The method of claim 3, wherein the scheduler (26) determines the location of the data / instruction in the memory (14) by calculating the address.

The step of assigning a task to process the prefetched data / instruction is characterized by interrupting processing of a previous packet and starting processing a new packet having a higher priority than the previous packet. Item 5. The method according to any one of Items 2 to 4.

The cache according to any one of claims 3 to 5, wherein the cache is associated with a cache controller that fetches the contents of the memory locations whose addresses are determined by the scheduler (26) and writes them into the cache. The method described in 1.

A processor local bus (PLB) is used by the processor (10) and the scheduler (26), which monitors the bus and observes exactly when the data returns from the memory (14). 6. The method of claim 5, wherein the processor is interrupted after determining completion of the data cache fetch.

Infrastructure structure (18) having an input interface (20) for receiving data / instructions processed by the infrastructure structure and an output interface (22) for transmitting data after being processed And a memory (14) for storing data / instructions as they are received by the input interface, and a processor (10) for processing at least a portion of the data / instructions A system for prefetching data / instructions associated with externally triggered events, wherein the processor stores a cache prior to processing the data / instructions and an external source for assigning sequential tasks to the processor (26)
The system comprises means that are performed while the processor is performing previous tasks, i.e.
Means for determining a location in the memory of data / instructions to be processed by the processor;
Means for indicating the address of the memory location to the cache;
Means for fetching the contents of the memory locations and writing them into the cache;
Means for assigning a task to process the data / instruction to the processor;
A system comprising:

The system of claim 8, wherein the processor (10) is a network processor and the data to be processed is in a header of a data packet received by the infrastructure (18).

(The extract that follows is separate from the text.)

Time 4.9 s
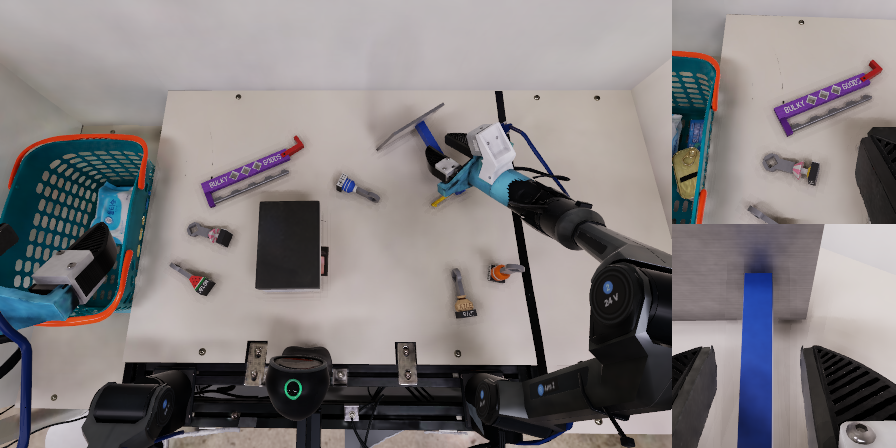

The external source is a scheduler (26) directly connected to the cache in the processor (10), which determines the location in the memory (14) of data / instructions to be processed, and The system of claim 9, wherein an address is indicated directly to the cache.

The system of claim 10, wherein the scheduler (26) determines the location of the data / instruction in the memory (14) by calculating the address.

The means for assigning a task to process the prefetched data / instruction interrupts processing of a previous packet and starts processing a new packet having a higher priority than the previous packet. Item 12. The system according to any one of Items 9 to 11.

14. The cache according to any one of claims 11 to 13, wherein the cache is associated with a cache controller that fetches the contents of the memory locations whose addresses are determined by the scheduler (26) and writes them into the cache. The system described in.

A processor local bus (PLB) is used by the processor (10) and the scheduler (26), which monitors the bus and observes when the data returns from the memory (14). 13. The system of claim 12, wherein the processor is interrupted after determining completion of the data cache fetch.